In reality they are step functions. It is surprisingly common to have people refuse promotions because if would put them above an income tax threshold, bump up their rate, and end up with less money after taxes in the end.

The UK tax system is far from fair but at least it has clear brackets: income above threshold X is taxed at rate Y.

degamad 2 hours ago | parent [-]

Are you talking about this tax system? <https://nordisketax.net/pages/en-GB/taxation/?country=finlan...>

Because that is a marginal system, (and unless they've messed up the calculations, which they haven't in this case) you should never end up with less from earning more. Can you give an example of two income amounts where the lower income ends up with more money after-taxes than the higher income?

Or is it the additional municipal, church, or health levies mentioned on that page which have the discontinuities?

initramfs 2 hours ago | parent | prev | next [-]

I agree, but almost everyone today can use a computer or smartphone. They can type in their income, and the computer can calculate it, providing them an average number of what their percentage of actual taxable income was- I think Turbo Tax and other software might do something like this.

They don't have to understand how it works to do their own taxes.

mmooss an hour ago | parent [-]

They may not trust it if they can't understand it.

encoderer 2 hours ago | parent | prev [-]

You might just be taking people too literally.

I've heard the same thing -- if they take a job they will lose money. What they really mean is that if they take a job (trade time for money), they will lose some of the pension they have already earned. This is a real economic loss (even if they might have a few more bucks at the end of the week) to say nothing of their lost time.

tmoertel an hour ago | parent | prev | next [-]

Why do we have legislated cliffs instead of gradients? Because approximately nobody understands lerp. And linear interpolation is the simplest (nontrivial) gradient scheme. Consequently, we get cliffs or, if we're lucky, lookup tables that approximate gradients with stair-step successions of small cliffs.

bee_rider 25 minutes ago | parent [-]

This isn’t a very satisfying explanation to me. I mean, the idea of a cliff causing bad incentives is extremely widely understood (to the point where people under progressive taxation policies avoid taking overtime because they misunderstand the policy and believe the cliff to be there).

I wonder why we don’t define these things in terms of logistic functions or something. That’s high school or at least first semester college math, right?

marcosdumay 2 hours ago | parent | prev | next [-]

It's very well established internationally that income taxes are defined by gradients. I have no idea why politicians want to reinvent them so often in other kinds of taxes.

KylerAce 3 hours ago | parent | prev [-]

Because that's harder to write the laws for

PaulDavisThe1st 3 hours ago | parent | next [-]

Not if you assume people could understand basic math, such ... oh, any continuously valued polynomial ....

TimorousBestie 2 hours ago | parent | prev [-]

I hear this explanation a lot but I think it's a convenient fiction.
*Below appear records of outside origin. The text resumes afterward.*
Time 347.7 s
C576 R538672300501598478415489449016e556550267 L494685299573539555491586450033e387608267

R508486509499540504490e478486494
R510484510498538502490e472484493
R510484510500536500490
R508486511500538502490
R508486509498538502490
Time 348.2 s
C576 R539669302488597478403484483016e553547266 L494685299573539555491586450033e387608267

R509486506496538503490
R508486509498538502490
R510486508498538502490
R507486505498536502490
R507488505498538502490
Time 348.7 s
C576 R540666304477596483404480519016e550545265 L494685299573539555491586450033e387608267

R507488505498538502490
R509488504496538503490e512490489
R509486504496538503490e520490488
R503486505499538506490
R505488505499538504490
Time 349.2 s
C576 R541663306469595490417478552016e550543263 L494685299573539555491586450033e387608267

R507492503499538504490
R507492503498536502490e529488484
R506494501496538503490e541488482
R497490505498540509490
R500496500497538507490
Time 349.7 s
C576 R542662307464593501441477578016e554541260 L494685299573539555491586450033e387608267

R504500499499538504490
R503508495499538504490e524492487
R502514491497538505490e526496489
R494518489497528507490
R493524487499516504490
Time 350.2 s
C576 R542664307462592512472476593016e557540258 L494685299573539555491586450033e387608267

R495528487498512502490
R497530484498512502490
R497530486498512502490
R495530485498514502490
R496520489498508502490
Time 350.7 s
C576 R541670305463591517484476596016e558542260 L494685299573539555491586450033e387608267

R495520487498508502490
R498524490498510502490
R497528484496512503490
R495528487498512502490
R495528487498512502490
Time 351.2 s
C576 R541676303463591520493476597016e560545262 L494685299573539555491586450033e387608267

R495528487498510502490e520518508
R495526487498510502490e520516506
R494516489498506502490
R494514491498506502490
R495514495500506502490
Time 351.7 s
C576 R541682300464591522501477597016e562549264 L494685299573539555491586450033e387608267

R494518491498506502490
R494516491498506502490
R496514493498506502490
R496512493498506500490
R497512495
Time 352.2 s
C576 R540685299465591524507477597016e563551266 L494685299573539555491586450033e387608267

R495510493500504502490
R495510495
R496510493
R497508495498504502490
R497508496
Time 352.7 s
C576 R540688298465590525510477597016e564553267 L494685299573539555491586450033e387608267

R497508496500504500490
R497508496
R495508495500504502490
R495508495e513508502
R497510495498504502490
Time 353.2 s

Lawmakers, at least in the US, don't seem to write their own legal texts very often. Sometimes they don't even read them [1]! Congress has no problem producing monstrously complicated laws, in any case.

I think it's likely that politicians and their funding sources have found ways to profit off of these discontinuities. The infamous Medicare "donut hole" [2] was arguably a "benefit discontinuity" of the sort mentioned by the author and pharmaceutical companies profited off of it (more than a hypothetical Medicare structure without a donut hole, not relative to the spending cap that replaced it—which profits them even more).